After her preschool, church is the most child-dense place my three-year-old goes. And a church will keep hosting children for as long as it’s open, while I expect I’d have to remove a child-sized toilet from my home if we decided to sell. We’re happy to have a lively, family-filled parish that’s very welcoming of children’s joy (and their noise). So if there’s no accommodation here, why not?
October 8, 2023
Putting a Price on “Unpaid Work”
At Deseret, I responded to Helen Hester and Nick Srnicek’s After Work: The Fight for Free Time, and its thought-provoking ideas about how to value “unpaid work.”

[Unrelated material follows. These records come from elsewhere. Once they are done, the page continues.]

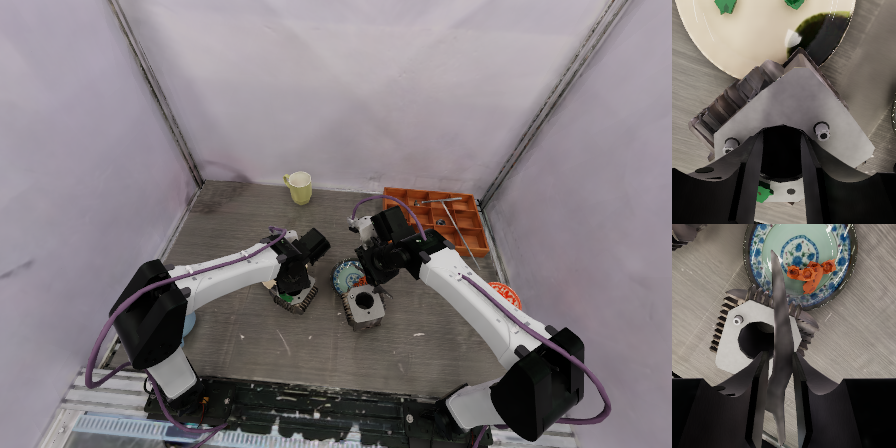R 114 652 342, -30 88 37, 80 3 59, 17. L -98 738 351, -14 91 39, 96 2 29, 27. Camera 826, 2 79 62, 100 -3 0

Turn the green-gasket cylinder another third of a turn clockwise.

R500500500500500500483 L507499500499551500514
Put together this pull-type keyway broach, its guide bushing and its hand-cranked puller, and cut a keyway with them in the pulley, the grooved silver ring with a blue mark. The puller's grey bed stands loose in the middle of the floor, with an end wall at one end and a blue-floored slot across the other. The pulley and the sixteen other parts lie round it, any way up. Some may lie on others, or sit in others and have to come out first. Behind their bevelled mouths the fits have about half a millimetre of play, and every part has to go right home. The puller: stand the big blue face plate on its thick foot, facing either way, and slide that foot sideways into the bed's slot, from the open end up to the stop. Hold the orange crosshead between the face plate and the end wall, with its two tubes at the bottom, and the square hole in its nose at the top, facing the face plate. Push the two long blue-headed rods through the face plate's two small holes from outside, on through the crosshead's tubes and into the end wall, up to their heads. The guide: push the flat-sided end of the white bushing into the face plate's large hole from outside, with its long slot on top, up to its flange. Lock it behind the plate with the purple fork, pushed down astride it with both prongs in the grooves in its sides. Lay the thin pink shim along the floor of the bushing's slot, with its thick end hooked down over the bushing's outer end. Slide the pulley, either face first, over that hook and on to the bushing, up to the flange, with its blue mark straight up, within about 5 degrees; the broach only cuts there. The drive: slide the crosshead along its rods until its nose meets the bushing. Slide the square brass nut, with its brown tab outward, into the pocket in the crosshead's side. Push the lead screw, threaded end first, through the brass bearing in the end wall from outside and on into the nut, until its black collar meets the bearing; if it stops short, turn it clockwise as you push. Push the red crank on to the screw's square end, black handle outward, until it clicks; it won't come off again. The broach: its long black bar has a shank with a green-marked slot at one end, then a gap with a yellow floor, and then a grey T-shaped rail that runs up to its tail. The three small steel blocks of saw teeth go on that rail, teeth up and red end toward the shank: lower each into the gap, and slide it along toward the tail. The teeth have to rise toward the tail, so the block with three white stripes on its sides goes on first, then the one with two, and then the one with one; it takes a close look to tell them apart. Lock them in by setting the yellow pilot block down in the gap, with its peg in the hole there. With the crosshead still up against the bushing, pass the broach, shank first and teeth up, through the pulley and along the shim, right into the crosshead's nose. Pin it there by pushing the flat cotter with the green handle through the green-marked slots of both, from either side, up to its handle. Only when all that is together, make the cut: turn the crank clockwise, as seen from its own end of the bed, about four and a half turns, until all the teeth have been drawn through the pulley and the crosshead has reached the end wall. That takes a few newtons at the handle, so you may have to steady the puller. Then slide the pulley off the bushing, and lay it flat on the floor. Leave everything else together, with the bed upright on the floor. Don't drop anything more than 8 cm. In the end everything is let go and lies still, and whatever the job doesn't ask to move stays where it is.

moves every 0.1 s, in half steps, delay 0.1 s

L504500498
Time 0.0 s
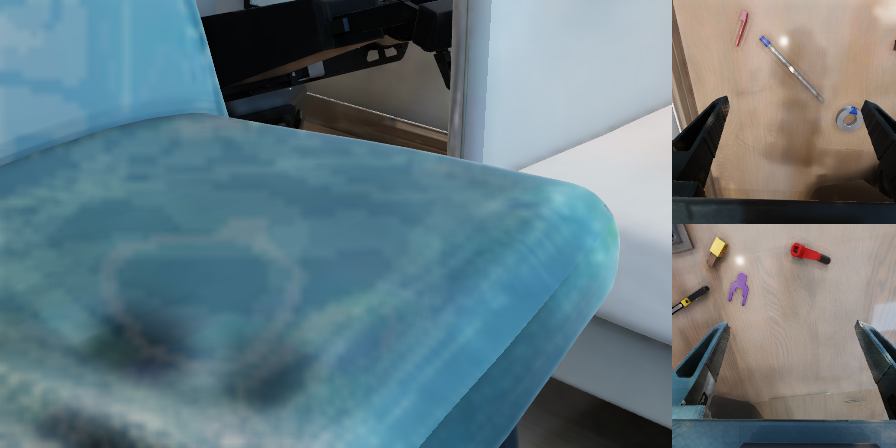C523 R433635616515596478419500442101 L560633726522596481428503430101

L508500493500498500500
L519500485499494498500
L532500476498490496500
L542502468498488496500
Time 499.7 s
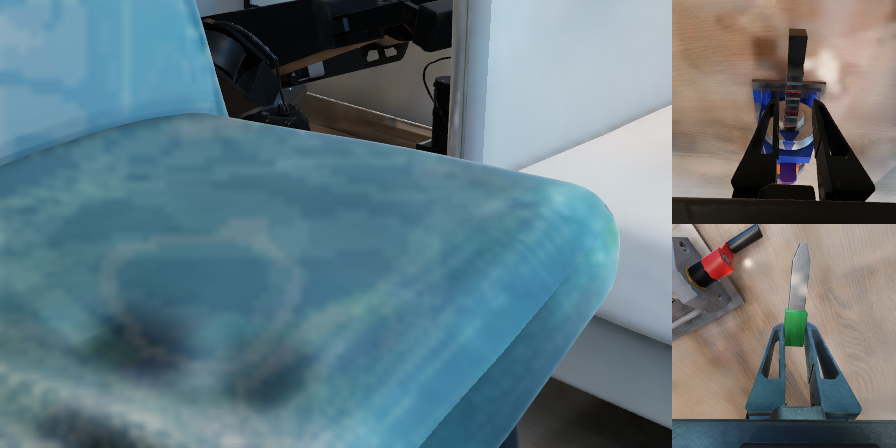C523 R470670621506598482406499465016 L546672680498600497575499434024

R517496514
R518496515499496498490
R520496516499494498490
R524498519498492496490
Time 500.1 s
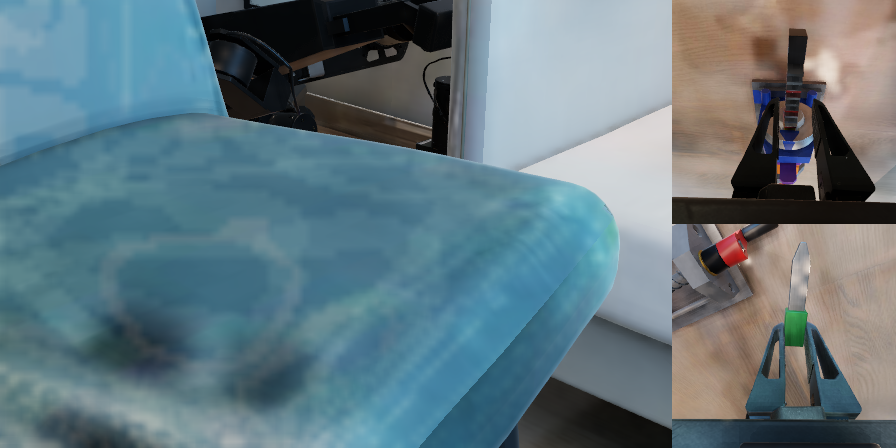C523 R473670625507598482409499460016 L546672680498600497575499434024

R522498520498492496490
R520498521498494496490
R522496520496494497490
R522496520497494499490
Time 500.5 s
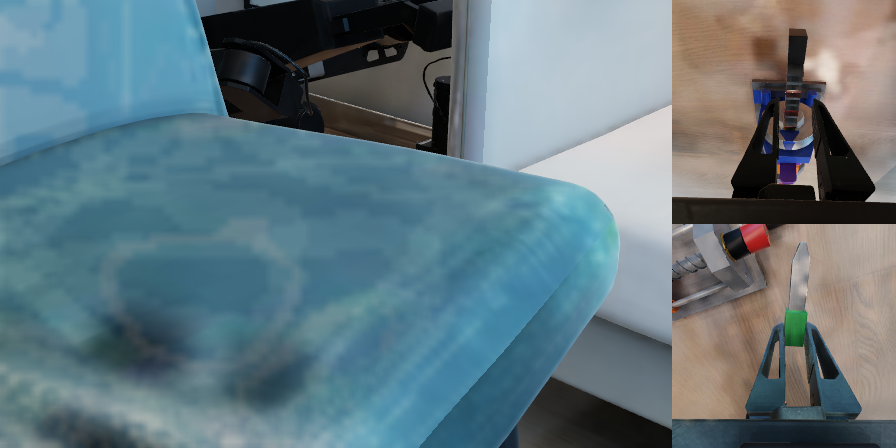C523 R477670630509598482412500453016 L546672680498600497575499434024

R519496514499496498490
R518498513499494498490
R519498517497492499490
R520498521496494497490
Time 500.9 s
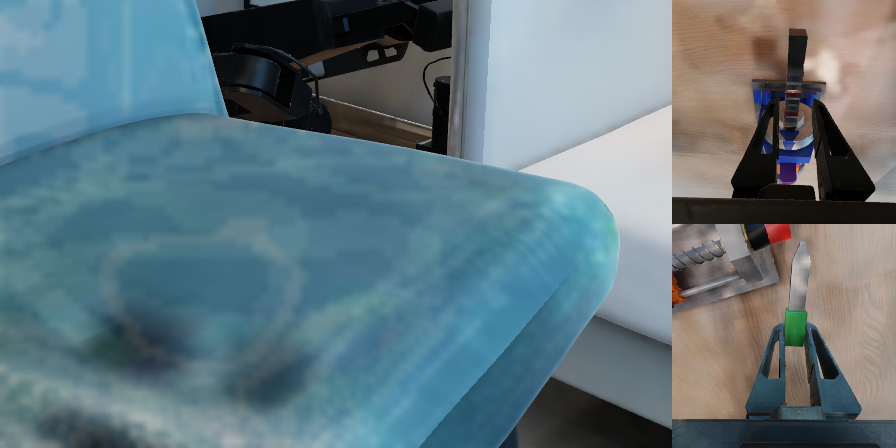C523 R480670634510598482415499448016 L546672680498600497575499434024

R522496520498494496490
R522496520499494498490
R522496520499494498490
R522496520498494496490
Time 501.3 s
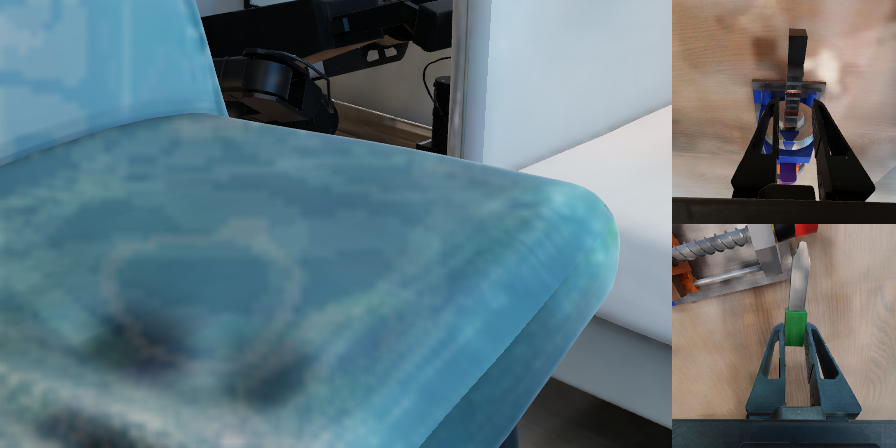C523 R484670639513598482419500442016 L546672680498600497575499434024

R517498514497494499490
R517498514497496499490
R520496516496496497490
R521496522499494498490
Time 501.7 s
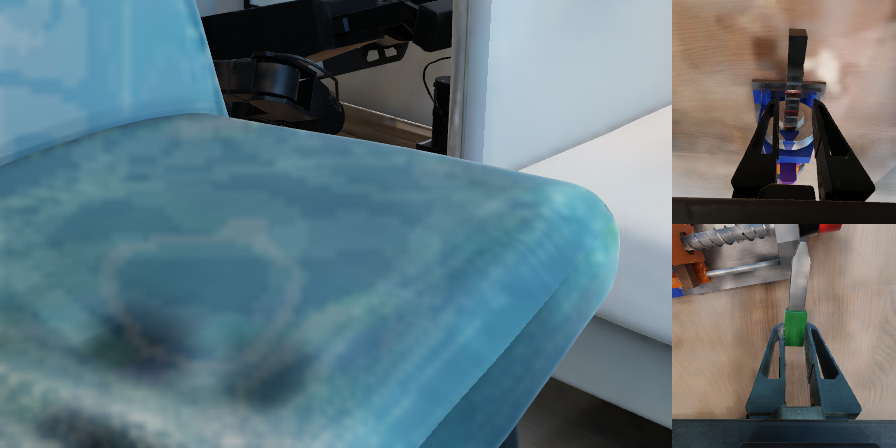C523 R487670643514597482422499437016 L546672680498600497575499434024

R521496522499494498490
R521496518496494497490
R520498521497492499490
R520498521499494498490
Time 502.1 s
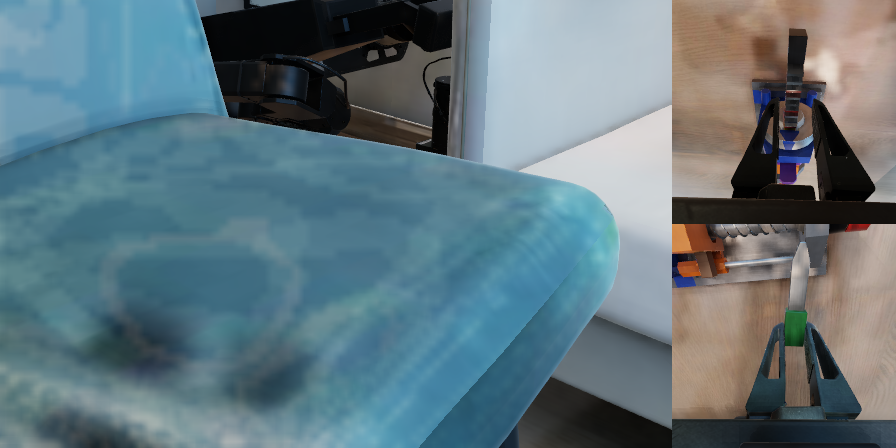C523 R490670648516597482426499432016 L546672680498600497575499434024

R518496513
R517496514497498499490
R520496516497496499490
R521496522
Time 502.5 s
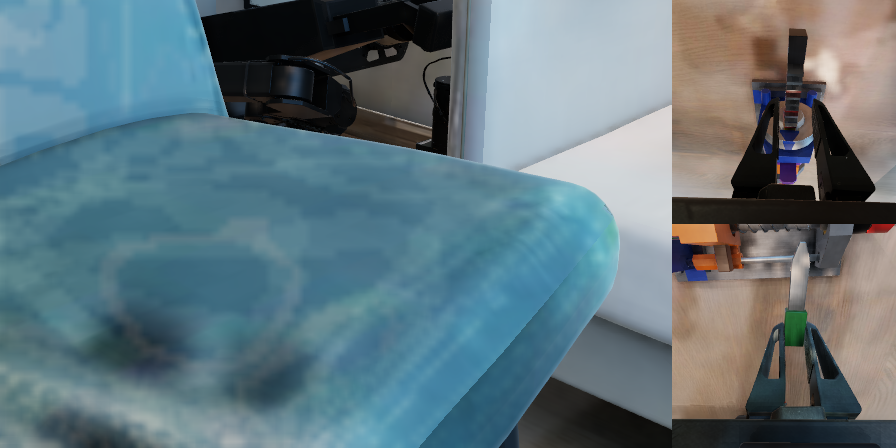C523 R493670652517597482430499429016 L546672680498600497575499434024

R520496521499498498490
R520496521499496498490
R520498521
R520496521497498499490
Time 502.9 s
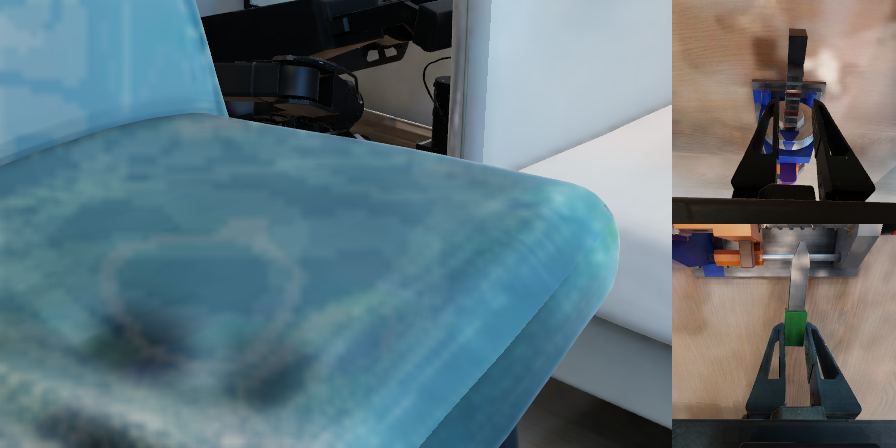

Labor-saving innovations don’t make as much sense when the work process is valuable, not just the output. When work is evaluated for the formation it gives us, it’s easier to differentiate drudgery from laborious but humane work. As Jon Askonas notes in “Why Conservatism Failed,” his essay on technology and tradition for Compact magazine, technology is the most corrosive when it breaks the chain of apprenticeship to mastery. It’s easy (and usually cheap) to outsource entry-level work to computers or off-shore workers, but, as Askonas observes, “these technologies knock out the bottom rungs of skilled practice that allow for the development of mastery in the first place.”
Parenting is one of these kinds of work. Caring for a child obviously means shepherding a child along his or her own progression toward mastery — of the body, of emotions, of conscience. But the parent often goes on a parallel journey.